PART ONE
9. CHAPTER IX
(continued)
"It's worse than breaking the horse's knees--he's been staked and
killed," he said, as soon as his father was silent, and had begun
to cut his meat. "But I wasn't thinking of asking you to buy me
another horse; I was only thinking I'd lost the means of paying you
with the price of Wildfire, as I'd meant to do. Dunsey took him to
the hunt to sell him for me the other day, and after he'd made a
bargain for a hundred and twenty with Bryce, he went after the
hounds, and took some fool's leap or other that did for the horse at
once. If it hadn't been for that, I should have paid you a hundred
pounds this morning."
The Squire had laid down his knife and fork, and was staring at his
son in amazement, not being sufficiently quick of brain to form a
probable guess as to what could have caused so strange an inversion
of the paternal and filial relations as this proposition of his son
to pay him a hundred pounds.
"The truth is, sir--I'm very sorry--I was quite to blame,"

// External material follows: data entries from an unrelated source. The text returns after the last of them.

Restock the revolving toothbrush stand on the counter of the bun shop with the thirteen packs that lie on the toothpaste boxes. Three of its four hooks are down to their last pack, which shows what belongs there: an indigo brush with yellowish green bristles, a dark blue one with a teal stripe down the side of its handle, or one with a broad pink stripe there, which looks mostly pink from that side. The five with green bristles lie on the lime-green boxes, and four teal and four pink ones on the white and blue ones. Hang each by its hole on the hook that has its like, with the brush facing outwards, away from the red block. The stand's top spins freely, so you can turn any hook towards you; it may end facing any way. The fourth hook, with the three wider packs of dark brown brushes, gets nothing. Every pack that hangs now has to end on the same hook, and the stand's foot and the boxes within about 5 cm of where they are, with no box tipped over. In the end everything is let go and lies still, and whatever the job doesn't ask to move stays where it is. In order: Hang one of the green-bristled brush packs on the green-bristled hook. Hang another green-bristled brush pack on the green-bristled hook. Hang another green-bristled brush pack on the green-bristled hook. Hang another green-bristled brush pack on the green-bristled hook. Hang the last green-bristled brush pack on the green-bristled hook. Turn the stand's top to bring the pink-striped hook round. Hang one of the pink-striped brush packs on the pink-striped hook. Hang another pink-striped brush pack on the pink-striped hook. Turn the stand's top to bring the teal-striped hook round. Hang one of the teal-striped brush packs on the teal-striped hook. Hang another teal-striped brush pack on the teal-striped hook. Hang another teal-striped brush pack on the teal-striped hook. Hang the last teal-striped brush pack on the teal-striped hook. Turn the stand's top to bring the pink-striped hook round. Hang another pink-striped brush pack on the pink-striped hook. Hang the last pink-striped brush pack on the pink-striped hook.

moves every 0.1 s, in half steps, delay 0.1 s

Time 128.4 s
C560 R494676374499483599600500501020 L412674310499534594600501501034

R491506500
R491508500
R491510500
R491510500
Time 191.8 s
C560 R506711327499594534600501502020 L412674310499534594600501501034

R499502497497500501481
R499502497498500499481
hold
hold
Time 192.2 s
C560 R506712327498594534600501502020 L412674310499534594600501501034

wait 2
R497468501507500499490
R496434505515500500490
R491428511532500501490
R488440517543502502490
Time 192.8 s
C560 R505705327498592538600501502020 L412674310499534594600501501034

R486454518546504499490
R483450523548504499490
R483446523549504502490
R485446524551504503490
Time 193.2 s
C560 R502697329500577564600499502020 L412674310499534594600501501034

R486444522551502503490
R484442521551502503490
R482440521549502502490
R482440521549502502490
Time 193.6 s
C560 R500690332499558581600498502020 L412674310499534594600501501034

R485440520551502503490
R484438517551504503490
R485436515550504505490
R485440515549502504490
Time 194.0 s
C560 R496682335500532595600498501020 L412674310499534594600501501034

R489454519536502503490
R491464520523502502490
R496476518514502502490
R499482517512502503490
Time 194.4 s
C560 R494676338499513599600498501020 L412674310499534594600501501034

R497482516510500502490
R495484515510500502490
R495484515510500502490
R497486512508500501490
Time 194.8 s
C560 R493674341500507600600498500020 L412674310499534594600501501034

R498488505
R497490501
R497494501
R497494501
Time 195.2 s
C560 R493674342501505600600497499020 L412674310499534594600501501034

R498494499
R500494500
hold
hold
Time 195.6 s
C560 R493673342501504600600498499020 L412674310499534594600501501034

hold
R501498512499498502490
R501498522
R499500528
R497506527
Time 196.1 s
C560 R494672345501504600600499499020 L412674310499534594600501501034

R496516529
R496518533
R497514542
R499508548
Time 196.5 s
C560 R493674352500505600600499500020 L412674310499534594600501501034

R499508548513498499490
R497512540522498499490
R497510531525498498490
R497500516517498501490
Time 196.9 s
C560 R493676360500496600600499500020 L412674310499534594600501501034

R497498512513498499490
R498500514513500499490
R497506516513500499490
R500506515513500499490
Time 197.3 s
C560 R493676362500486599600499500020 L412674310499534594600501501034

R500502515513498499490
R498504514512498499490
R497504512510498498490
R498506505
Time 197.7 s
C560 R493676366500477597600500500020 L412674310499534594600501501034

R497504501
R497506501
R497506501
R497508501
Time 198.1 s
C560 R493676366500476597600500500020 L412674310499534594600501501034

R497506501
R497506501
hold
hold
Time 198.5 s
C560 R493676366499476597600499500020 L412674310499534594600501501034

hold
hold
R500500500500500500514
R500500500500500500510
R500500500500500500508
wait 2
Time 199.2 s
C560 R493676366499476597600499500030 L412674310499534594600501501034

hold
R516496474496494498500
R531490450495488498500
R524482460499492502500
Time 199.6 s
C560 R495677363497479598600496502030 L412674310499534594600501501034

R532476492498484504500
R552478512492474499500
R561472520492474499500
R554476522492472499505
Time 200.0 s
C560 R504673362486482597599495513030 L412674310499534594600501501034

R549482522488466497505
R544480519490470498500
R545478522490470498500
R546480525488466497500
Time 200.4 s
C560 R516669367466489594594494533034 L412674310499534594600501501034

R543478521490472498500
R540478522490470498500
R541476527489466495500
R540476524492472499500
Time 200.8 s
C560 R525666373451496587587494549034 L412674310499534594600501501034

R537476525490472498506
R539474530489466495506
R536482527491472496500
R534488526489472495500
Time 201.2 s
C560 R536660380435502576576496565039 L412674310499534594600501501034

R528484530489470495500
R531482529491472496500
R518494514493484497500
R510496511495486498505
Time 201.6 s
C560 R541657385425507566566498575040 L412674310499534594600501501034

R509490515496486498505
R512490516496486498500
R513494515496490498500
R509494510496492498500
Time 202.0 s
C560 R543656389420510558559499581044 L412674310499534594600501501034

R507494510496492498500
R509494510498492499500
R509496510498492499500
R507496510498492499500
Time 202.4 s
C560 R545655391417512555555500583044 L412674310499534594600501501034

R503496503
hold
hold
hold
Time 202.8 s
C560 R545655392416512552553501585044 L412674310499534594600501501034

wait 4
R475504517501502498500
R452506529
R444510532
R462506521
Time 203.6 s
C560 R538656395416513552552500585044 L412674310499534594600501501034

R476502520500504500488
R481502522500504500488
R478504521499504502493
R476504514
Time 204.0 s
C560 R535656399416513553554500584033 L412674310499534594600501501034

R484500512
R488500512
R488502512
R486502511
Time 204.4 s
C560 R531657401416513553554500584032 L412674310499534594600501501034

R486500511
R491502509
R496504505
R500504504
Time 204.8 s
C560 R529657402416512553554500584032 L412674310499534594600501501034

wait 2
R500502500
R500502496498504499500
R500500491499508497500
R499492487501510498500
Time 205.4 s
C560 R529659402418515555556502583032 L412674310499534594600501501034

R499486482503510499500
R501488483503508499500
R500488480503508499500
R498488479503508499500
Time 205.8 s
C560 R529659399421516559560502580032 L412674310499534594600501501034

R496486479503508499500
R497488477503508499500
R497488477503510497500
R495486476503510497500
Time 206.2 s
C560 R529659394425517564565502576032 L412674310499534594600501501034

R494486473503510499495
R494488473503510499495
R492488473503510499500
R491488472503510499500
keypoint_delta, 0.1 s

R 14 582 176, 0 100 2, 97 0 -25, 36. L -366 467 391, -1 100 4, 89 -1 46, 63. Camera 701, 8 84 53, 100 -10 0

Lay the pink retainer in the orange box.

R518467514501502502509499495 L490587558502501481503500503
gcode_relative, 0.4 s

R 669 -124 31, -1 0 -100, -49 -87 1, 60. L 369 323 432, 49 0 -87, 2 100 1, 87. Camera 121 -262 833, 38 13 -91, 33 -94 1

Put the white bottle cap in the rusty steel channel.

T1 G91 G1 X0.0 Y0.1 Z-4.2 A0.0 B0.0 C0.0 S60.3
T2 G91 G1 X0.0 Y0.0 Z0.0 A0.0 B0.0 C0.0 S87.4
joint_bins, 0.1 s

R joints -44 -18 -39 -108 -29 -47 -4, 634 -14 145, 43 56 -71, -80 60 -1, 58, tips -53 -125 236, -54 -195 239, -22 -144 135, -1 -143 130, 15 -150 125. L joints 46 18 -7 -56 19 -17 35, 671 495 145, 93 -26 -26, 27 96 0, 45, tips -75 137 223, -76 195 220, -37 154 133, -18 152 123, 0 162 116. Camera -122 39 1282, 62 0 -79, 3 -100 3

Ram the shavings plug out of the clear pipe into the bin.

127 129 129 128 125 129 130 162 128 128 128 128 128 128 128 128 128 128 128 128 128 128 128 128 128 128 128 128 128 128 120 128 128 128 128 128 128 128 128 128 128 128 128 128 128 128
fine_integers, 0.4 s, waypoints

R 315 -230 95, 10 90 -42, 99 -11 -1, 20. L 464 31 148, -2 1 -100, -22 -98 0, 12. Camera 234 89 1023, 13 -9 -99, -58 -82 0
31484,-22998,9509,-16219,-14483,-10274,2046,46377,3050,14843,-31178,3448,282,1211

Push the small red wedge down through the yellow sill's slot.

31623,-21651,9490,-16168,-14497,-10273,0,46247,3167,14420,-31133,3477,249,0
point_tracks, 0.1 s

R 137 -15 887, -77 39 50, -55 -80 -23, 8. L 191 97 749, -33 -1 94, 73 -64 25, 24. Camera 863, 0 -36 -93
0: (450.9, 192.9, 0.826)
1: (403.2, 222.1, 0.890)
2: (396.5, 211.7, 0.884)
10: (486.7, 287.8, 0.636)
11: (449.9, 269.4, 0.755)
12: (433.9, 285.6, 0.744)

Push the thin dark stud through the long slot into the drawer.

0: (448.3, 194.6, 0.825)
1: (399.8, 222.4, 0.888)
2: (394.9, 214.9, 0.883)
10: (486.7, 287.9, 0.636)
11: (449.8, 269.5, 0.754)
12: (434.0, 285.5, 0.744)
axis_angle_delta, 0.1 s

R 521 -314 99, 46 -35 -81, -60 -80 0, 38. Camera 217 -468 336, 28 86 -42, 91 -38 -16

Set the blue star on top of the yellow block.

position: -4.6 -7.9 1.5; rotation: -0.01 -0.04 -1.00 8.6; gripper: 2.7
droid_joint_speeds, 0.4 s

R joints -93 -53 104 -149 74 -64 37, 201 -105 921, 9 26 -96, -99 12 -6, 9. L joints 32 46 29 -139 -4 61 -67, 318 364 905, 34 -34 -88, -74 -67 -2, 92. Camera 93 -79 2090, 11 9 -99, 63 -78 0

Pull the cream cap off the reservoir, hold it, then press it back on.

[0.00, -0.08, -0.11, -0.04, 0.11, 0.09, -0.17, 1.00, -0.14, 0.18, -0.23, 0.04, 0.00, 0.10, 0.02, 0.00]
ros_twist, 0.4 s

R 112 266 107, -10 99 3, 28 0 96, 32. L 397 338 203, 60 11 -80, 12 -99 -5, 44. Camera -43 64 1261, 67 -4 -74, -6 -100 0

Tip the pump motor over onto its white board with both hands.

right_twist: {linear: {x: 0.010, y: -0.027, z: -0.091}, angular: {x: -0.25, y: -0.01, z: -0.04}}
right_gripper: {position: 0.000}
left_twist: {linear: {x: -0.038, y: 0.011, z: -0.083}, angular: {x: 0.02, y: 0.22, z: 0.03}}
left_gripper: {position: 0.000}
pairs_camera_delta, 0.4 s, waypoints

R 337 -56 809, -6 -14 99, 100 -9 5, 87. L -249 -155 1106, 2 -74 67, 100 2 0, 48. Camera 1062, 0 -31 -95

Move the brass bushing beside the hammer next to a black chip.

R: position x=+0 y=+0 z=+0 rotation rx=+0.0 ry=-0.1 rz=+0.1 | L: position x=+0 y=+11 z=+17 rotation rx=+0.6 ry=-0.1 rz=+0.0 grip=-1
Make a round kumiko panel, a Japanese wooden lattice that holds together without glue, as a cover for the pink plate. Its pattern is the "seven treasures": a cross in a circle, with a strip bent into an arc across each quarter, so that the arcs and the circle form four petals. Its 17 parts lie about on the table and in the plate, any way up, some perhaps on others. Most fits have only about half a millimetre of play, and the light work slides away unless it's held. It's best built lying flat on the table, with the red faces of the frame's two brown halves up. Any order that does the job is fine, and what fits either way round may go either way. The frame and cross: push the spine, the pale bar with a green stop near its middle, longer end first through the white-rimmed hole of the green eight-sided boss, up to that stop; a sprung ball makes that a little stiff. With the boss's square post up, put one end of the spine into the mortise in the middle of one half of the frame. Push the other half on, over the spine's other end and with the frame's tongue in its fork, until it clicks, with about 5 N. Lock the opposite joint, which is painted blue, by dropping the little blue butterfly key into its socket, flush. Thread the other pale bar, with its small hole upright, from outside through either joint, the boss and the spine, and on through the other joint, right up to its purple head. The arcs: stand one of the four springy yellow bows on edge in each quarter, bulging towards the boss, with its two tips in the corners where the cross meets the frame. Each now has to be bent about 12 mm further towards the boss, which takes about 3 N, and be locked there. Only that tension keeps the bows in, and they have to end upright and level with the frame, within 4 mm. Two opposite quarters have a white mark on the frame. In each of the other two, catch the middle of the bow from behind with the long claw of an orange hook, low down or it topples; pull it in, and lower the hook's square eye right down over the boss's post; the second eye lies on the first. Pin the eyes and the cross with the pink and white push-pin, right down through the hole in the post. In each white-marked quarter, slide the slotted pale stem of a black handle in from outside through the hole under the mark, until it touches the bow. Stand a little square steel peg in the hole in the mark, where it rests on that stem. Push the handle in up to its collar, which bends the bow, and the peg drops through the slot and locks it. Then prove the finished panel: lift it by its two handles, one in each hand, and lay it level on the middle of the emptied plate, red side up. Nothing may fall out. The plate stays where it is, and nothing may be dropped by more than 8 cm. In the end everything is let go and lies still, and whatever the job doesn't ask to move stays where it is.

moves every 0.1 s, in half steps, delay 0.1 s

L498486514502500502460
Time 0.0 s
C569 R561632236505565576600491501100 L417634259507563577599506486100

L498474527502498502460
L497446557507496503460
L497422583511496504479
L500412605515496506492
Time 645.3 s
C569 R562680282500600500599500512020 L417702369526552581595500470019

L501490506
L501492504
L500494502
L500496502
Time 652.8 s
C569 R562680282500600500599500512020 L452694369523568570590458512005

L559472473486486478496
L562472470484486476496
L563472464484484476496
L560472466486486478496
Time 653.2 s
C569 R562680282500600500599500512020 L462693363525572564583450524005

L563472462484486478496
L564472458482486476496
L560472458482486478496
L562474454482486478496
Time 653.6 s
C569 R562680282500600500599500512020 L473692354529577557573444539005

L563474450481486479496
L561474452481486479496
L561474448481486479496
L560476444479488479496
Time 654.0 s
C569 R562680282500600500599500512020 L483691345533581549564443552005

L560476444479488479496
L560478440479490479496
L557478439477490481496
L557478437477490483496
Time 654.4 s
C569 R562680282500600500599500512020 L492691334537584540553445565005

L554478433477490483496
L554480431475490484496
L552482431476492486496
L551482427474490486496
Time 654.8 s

said Godfrey. "Fowler did pay that hundred pounds. He paid it to
me, when I was over there one day last month. And Dunsey bothered
me for the money, and I let him have it, because I hoped I should be
able to pay it you before this."
The Squire was purple with anger before his son had done speaking,
and found utterance difficult. "You let Dunsey have it, sir? And
how long have you been so thick with Dunsey that you must collogue
with him to embezzle my money? Are you turning out a scamp? I tell
you I won't have it. I'll turn the whole pack of you out of the
house together, and marry again. I'd have you to remember, sir, my
property's got no entail on it;--since my grandfather's time the
Casses can do as they like with their land. Remember that, sir.
Let Dunsey have the money! Why should you let Dunsey have the
money? There's some lie at the bottom of it."